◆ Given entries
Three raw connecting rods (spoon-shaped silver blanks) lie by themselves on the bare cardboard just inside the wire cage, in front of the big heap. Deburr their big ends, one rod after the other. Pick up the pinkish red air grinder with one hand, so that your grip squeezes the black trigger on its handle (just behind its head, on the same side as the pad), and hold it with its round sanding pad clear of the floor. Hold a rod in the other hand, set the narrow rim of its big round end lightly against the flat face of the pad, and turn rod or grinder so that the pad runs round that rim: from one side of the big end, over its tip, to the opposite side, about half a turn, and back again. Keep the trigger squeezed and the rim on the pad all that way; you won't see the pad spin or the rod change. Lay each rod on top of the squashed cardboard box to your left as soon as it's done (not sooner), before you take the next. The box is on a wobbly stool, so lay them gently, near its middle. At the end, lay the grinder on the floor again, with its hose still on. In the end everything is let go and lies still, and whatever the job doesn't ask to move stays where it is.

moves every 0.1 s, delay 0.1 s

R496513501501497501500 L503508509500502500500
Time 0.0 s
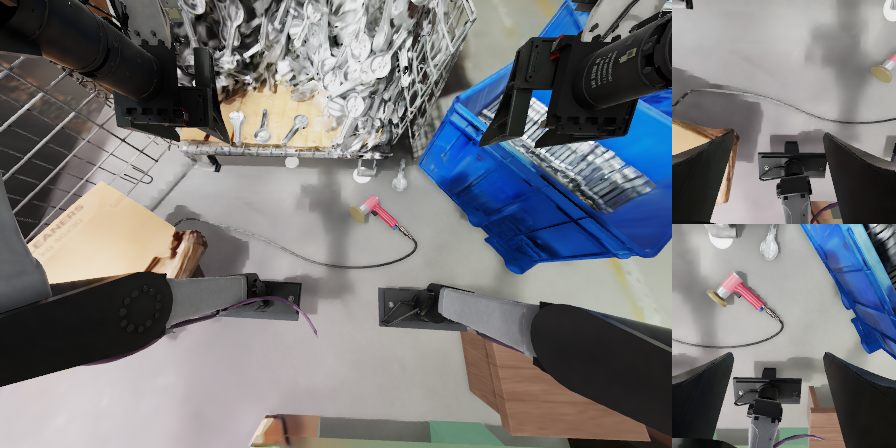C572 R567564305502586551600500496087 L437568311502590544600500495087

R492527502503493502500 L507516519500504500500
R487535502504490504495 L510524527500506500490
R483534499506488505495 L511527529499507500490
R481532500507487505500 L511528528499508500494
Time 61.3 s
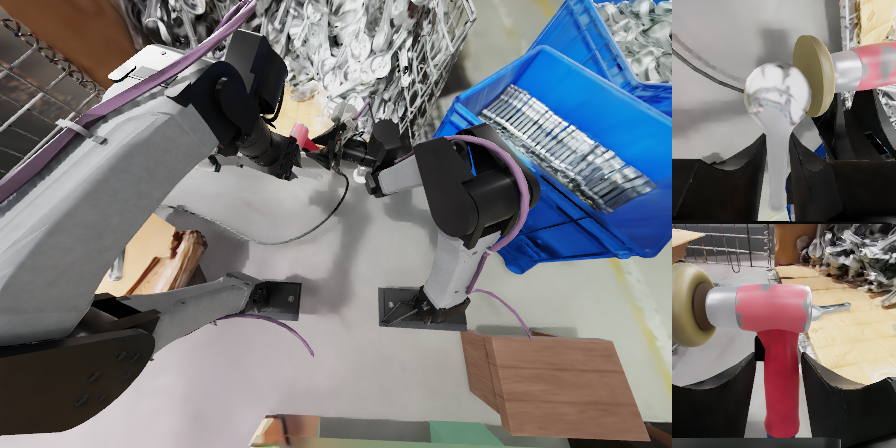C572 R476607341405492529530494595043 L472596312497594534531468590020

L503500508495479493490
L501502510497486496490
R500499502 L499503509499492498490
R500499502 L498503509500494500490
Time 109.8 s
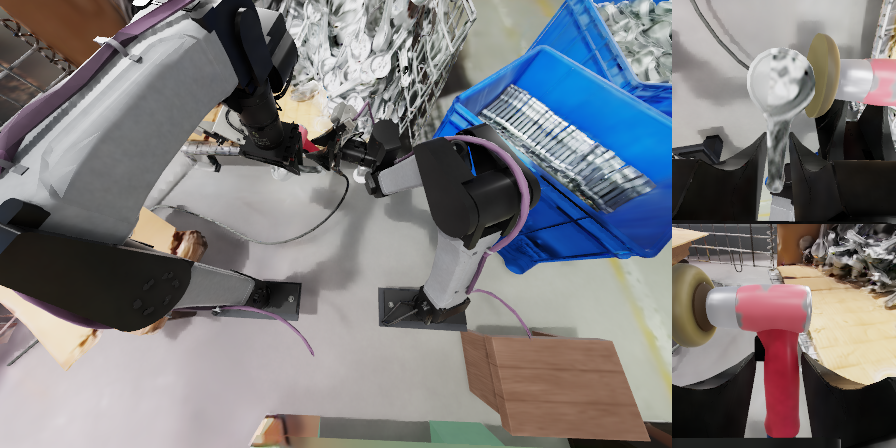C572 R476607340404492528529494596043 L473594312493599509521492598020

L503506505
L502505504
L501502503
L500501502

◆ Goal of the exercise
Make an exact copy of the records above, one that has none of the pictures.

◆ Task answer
Three raw connecting rods (spoon-shaped silver blanks) lie by themselves on the bare cardboard just inside the wire cage, in front of the big heap. Deburr their big ends, one rod after the other. Pick up the pinkish red air grinder with one hand, so that your grip squeezes the black trigger on its handle (just behind its head, on the same side as the pad), and hold it with its round sanding pad clear of the floor. Hold a rod in the other hand, set the narrow rim of its big round end lightly against the flat face of the pad, and turn rod or grinder so that the pad runs round that rim: from one side of the big end, over its tip, to the opposite side, about half a turn, and back again. Keep the trigger squeezed and the rim on the pad all that way; you won't see the pad spin or the rod change. Lay each rod on top of the squashed cardboard box to your left as soon as it's done (not sooner), before you take the next. The box is on a wobbly stool, so lay them gently, near its middle. At the end, lay the grinder on the floor again, with its hose still on. In the end everything is let go and lies still, and whatever the job doesn't ask to move stays where it is.

moves every 0.1 s, delay 0.1 s

R496513501501497501500 L503508509500502500500
Time 0.0 s
C572 R567564305502586551600500496087 L437568311502590544600500495087

R492527502503493502500 L507516519500504500500
R487535502504490504495 L510524527500506500490
R483534499506488505495 L511527529499507500490
R481532500507487505500 L511528528499508500494
Time 61.3 s
C572 R476607341405492529530494595043 L472596312497594534531468590020

L503500508495479493490
L501502510497486496490
R500499502 L499503509499492498490
R500499502 L498503509500494500490
Time 109.8 s
C572 R476607340404492528529494596043 L473594312493599509521492598020

L503506505
L502505504
L501502503
L500501502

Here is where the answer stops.